Der Mann, der mit dreißig seine Blüte erreicht, blüht im Sommer. Doch der Ausgleich für den sehr frühen Erfolg ist die Überzeugung, dass das Leben ein romantisches Abenteuer sei. So bleibt man im besten Sinne jung. Als ich mich um die wichtigsten Ziele, Liebe und Geld, nicht mehr zu kümmern brauchte und ein wankelmütiger Ruhm seinen Reiz verloren hatte, konnte ich gute Jahre, Jahre, die ich nicht aufrichtig zu bereuen vermag, darauf verschwenden, den ewigen Jahrmarkt am Meer aufzusuchen. Einmal, Mitte der zwanziger Jahre, fuhr ich in der Dämmerung die Grande Corniche entlang, und die ganze französische Riviera glitzerte unter mir auf dem Meer.
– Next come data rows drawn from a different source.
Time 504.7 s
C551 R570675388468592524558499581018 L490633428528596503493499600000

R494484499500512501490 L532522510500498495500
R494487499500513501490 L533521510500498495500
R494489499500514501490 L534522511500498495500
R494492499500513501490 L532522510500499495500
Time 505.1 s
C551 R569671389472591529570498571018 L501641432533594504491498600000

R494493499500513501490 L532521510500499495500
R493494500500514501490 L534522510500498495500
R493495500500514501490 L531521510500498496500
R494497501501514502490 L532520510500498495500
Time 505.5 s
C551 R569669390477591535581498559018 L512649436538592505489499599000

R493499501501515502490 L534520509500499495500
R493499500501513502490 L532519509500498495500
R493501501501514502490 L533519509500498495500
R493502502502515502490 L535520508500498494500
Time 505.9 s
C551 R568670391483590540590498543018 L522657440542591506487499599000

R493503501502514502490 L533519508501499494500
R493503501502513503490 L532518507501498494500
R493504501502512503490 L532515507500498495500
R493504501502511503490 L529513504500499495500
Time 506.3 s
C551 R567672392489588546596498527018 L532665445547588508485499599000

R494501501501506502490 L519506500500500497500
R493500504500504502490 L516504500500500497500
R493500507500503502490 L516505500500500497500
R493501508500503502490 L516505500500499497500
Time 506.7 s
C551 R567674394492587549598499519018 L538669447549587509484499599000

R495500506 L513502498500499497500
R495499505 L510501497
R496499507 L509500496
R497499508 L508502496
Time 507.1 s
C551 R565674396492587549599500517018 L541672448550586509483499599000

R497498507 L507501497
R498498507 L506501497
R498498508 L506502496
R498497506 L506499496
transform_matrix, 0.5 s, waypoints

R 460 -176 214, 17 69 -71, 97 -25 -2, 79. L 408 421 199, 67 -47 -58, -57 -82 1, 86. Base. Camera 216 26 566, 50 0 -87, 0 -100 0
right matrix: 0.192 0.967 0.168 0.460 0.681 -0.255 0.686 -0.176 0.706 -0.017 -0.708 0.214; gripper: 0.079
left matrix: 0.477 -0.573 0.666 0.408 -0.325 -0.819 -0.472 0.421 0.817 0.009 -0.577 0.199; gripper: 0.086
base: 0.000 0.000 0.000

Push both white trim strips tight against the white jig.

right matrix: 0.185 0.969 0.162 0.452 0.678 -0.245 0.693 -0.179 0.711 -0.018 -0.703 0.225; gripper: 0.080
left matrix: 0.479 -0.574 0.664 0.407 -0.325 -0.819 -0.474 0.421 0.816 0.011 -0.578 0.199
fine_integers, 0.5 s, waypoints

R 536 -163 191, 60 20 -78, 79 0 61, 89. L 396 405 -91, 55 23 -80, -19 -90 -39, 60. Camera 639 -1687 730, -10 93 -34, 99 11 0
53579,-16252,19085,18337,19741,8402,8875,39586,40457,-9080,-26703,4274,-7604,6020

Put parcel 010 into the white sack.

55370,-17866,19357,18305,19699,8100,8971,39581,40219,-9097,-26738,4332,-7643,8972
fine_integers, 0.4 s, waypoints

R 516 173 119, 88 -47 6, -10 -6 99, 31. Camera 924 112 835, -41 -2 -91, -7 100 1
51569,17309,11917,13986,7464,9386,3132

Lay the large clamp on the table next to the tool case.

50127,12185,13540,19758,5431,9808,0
In der Ferne lag, gerade noch zu erkennen, Monte Carlo, und obwohl die Saison vorbei und kein einziger Großherzog, mit dem man sich im Glücksspiel hätte versuchen können, mehr anwesend war und E. Phillips Oppenheim sich als ein dicker, emsiger Mann entpuppt hatte, der im Bademantel in meinem Hotel lebte – war doch der Name allein so unverbesserlich bezaubernd, dass ich meinen Wagen anhalten musste und wie die Chinesen flüsterte: »Oja! Oja!« Nicht Monte Carlo war es, was ich sah. Vielmehr blickte ich zurück in das Herz jenes jungen Mannes mit den Pappkartonsohlen, der einst durch die Straßen New Yorks gelaufen war. Ich war wieder er – für einen Augenblick hatte ich das Glück, seine Träume zu teilen, ich, der ich keine eigenen Träume mehr hatte. Und noch immer gibt es Zeiten, da ich mich an ihn heranschleiche, ihn an einem Herbstmorgen in New York oder einem Frühlingsabend in Carolina überrasche, wenn es so still ist, dass man einen Hund in der Nachbarstadt bellen hört. Aber nie wieder so wie in jener allzu kurzen Phase, als er und ich dieselbe Person waren, als sich die verheißungsvolle Zukunft und die wehmutsvolle Vergangenheit in einem köstlichen Moment vermischten – als das Leben im wahrsten Sinne des Wortes ein Traum war.